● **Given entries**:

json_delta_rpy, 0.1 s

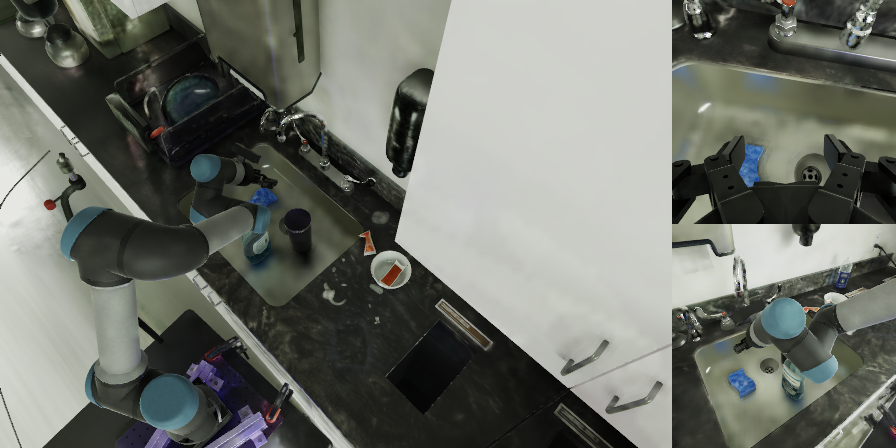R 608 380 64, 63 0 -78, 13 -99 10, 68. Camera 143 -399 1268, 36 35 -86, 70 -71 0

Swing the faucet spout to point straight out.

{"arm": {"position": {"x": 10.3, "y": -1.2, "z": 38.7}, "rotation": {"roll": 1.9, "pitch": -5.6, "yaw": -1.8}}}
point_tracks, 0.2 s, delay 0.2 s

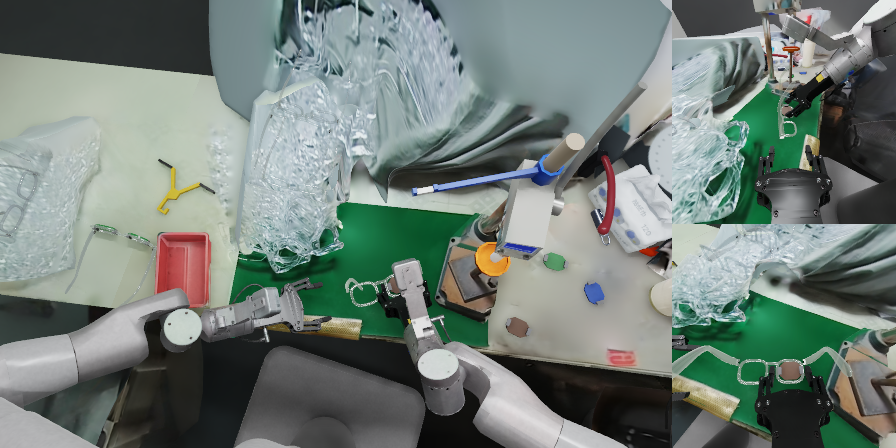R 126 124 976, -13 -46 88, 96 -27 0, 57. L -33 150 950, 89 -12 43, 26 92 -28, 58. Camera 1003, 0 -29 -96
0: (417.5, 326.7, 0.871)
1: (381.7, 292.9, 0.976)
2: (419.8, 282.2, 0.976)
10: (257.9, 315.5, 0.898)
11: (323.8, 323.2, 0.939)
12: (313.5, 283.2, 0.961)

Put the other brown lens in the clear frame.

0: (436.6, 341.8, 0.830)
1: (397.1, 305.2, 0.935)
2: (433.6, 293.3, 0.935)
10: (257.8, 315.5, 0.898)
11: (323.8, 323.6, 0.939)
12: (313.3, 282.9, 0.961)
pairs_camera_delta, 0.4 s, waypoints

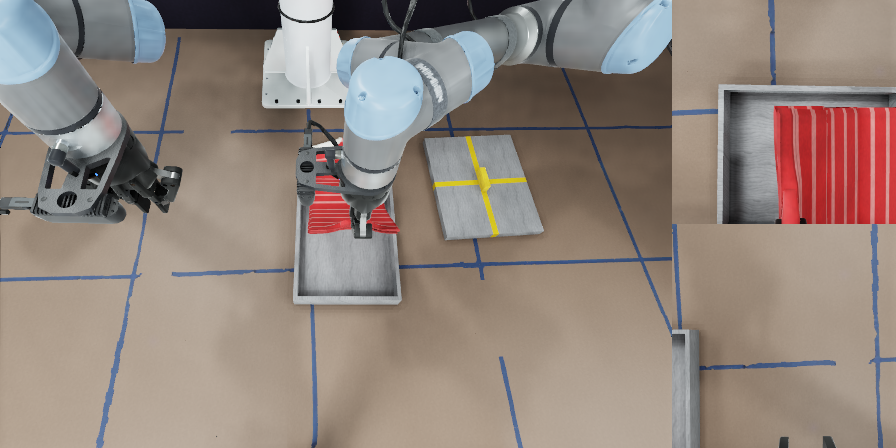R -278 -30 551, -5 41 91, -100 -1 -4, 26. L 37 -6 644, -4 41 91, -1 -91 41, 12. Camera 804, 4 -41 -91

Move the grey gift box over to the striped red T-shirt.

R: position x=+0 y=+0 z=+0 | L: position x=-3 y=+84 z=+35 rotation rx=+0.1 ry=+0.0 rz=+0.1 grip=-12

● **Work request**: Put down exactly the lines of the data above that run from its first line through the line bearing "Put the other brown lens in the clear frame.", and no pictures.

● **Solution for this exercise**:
json_delta_rpy, 0.1 s

R 608 380 64, 63 0 -78, 13 -99 10, 68. Camera 143 -399 1268, 36 35 -86, 70 -71 0

Swing the faucet spout to point straight out.

{"arm": {"position": {"x": 10.3, "y": -1.2, "z": 38.7}, "rotation": {"roll": 1.9, "pitch": -5.6, "yaw": -1.8}}}
point_tracks, 0.2 s, delay 0.2 s

R 126 124 976, -13 -46 88, 96 -27 0, 57. L -33 150 950, 89 -12 43, 26 92 -28, 58. Camera 1003, 0 -29 -96
0: (417.5, 326.7, 0.871)
1: (381.7, 292.9, 0.976)
2: (419.8, 282.2, 0.976)
10: (257.9, 315.5, 0.898)
11: (323.8, 323.2, 0.939)
12: (313.5, 283.2, 0.961)

Put the other brown lens in the clear frame.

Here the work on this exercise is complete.